Peak-season tomatoes become the vessel for this twist on a Middle Eastern dish that makes a hearty dinner.

Serves 4
Ready in 40 mins
Prep time 10 mins
Cooking time 30 mins
594 calories per serving


> Cooking spray
> 8 medium tomatoes
> 1 tbsp olive oil
> 1 large onion, finely chopped
> 1 lb 85% lean ground beef
> 3 cloves garlic
> 2 tsp ground cumin
> 1/2 tsp ground allspice
> 1/2 cup chopped parsley, plus more to serve
> 1/3 cup grated Parmesan cheese
> 1 (15.9 oz) pkg Nature's Promise® Precooked Brown Rice


Preheat oven to 350°F. Grease a 9x13-inch baking dish with the cooking spray or line a sheet pan with parchment. Cut a thin slice off the top of each tomato and discard. With a small spoon, scoop out insides, leaving walls intact. Reserve tomato pulp.

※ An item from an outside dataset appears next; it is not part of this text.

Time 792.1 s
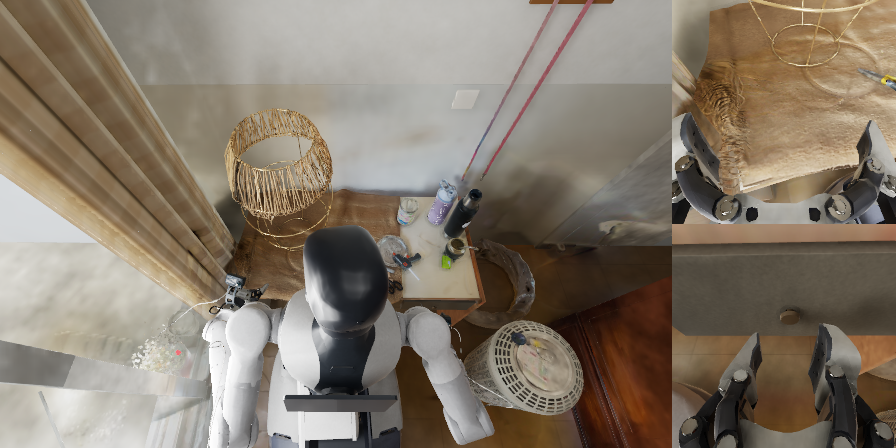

Season tomato cavities with salt and pepper. Place in prepared baking dish or on sheet pan.
In a large nonstick skillet, heat the oil on medium-high. Add the onion and cook 5–7 min., until soft. Add the ground beef and stir in the garlic, cumin, and allspice. Season with salt and pepper. Stir in reserved tomato pulp. Cook 5 min., until beef is browned, breaking up with a wooden spoon. Remove from heat and stir in the parsley and Parmesan.
Microwave the rice according to package directions. Stir warmed rice into beef mixture. Spoon beef and rice into the cavity of each tomato. Bake 20 min., until tomatoes are tender. Garnish with more parsley, if desired.